The injuries suffered by the Appellant in this regard from the medical report produced by PW2 as an exhibit were a cut wound of the left upper limb, cut wound of the right lower limb and commuted right tibia fracture at distal 1/3. It is indicated in the report that the Appellant suffered a shortening of the right lower limb by 2 cm, was walking with a limping gait, and that movement at the ankle joint was restricted on flexion and extension. He was healed partially although he was still on crutches for weight support, and still had an inplant plate in his right tibia bone, which would require removal when the fracture healed completely. Lastly, that he needed occupational therapy to enable him carry out his daily chores.
It is evident that the injuries suffered by the Appellant in the present appeal were different from those in Francis Mwangi Muchume vs Franics Kimani Mbugua, HCCC No 263 of 1994that was relied on by the trial Court, in which the claimant had healed completely. The accident in the said case occurred more that 10 years before that in the present case, and an adjustment for inflation ought to have been made by the trial Court.
In the circumstances I find the authorities cited by the Appellant in his submissions herein and in the trial Court more comparable, and an award Kshs 600,000/= as general damages for pain and suffering would in my view be reasonable. Finally, I agree with the submissions made by the Appellant that there was an error made by the trial Court in its finding on the special damages that were pleaded and proved, which I find to be Kshs 5,500/=.
This appeal therefore succeeds in the finding that both the 1st and 2nd Respondents were jointly and severally liable for the accident that occurred on 31st July 2007; and in apportioning liability as between the owners of motor vehicle registration number KAH 982 Y and owner of motor vehicle registration number KAX 498S at the ration of 80:20 in favour of the Appellant; on the award of general damages which is substituted with an award of Kshs 600,000/=; and on the award of special damages which is substitute with an award of Kshs 5,500/=.

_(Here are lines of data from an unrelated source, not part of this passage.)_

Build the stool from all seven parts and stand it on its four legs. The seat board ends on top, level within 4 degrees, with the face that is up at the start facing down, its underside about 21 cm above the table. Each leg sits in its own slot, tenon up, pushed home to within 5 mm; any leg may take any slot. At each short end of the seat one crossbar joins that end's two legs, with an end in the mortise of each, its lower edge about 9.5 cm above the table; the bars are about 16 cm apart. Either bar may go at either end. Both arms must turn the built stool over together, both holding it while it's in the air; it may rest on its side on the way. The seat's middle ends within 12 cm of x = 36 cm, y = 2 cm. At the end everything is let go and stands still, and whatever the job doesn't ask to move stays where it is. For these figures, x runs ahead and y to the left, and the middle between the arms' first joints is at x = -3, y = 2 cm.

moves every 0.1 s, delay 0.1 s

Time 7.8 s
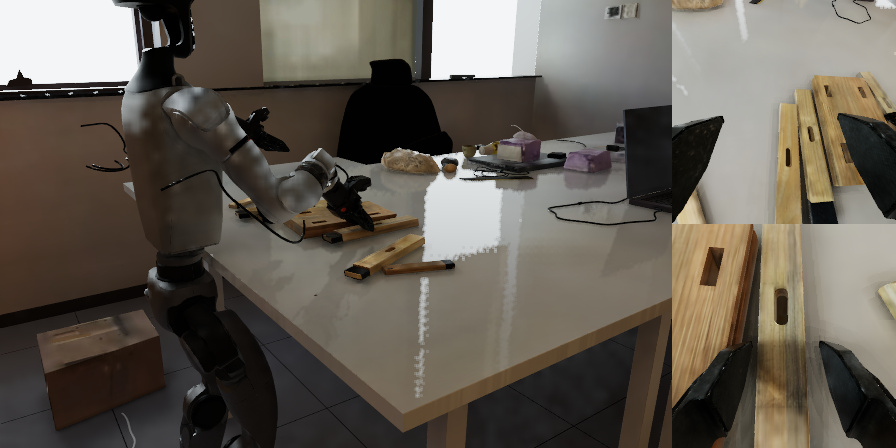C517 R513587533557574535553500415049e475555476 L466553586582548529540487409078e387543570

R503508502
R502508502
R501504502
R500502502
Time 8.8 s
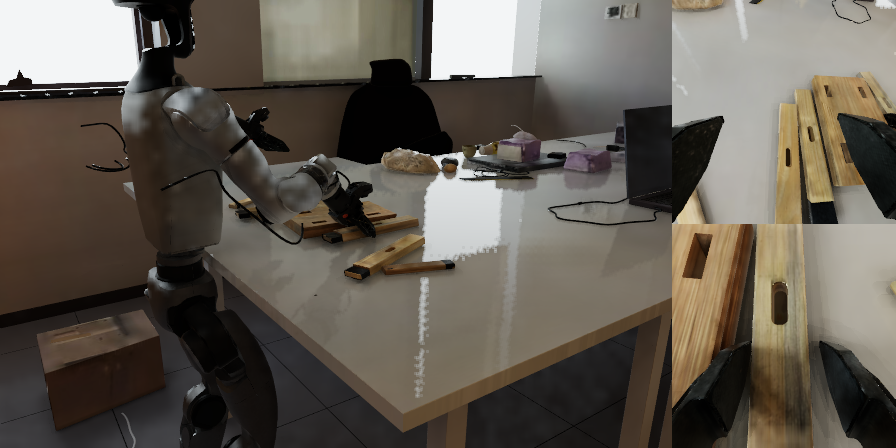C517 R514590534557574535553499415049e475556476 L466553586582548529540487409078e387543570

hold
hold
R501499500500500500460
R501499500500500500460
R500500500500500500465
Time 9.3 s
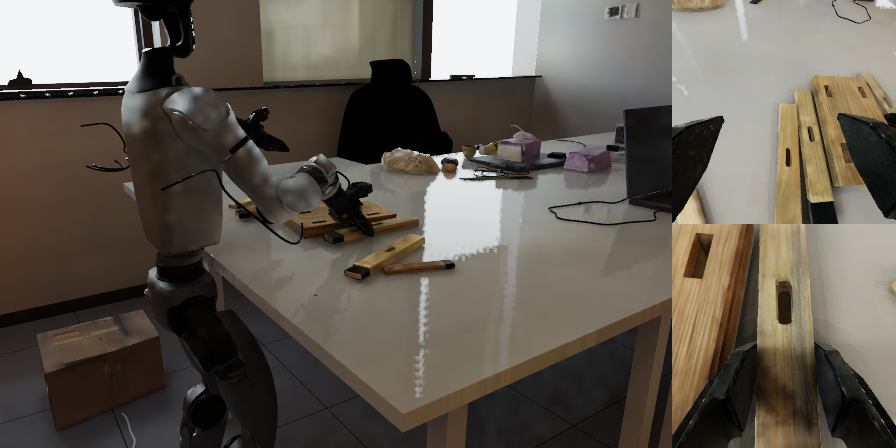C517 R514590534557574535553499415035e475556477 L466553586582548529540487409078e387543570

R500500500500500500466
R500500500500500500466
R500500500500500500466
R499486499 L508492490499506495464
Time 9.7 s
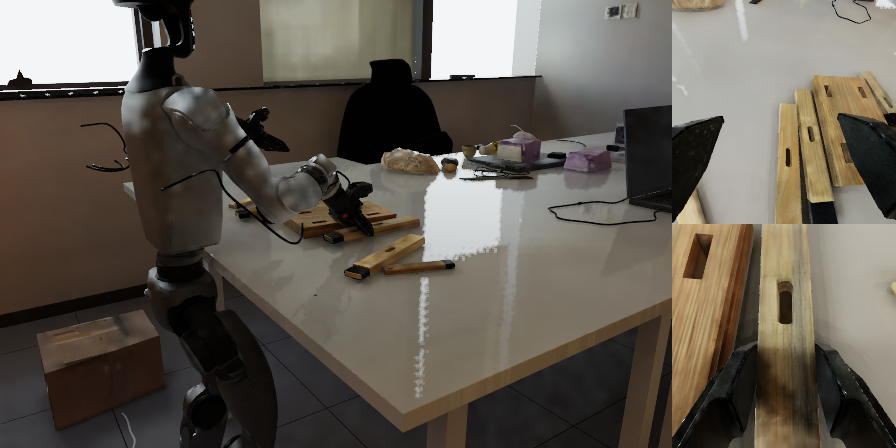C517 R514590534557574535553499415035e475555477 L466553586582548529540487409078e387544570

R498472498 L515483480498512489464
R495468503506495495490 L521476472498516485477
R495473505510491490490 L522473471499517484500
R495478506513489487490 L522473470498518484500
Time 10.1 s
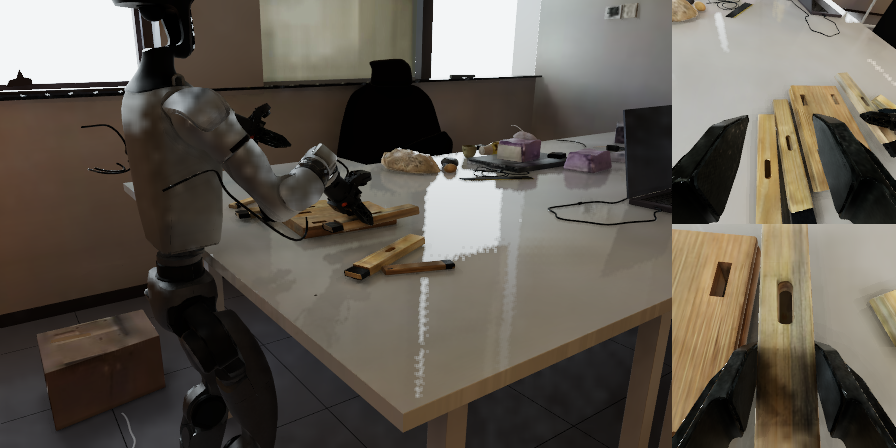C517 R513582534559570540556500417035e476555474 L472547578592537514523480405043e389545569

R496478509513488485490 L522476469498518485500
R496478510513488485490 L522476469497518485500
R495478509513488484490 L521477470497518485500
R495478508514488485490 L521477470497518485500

I consequently set aside the award in the trial court in this respect, and substitute it with a total award to the Appellant of Kshs 484,400/= as against the 1st and 2nd Respondent’s both jointly and severally, which has been computed as follows arising from the findings in the foregoing:
(a) General Damages 600,000. 00
(b) Special damages 5, 500. 00
605,500. 00
Less 20% contribution 121,100. 00
Total 484,400. 00
The Appellant is awarded 80% of the costs of the trial and Appeal as against the 1st and 2nd Respondent’s jointly and severally.
It is so ordered.
DATED AT MACHAKOS THIS 22nd DAY OF MARCH 2017.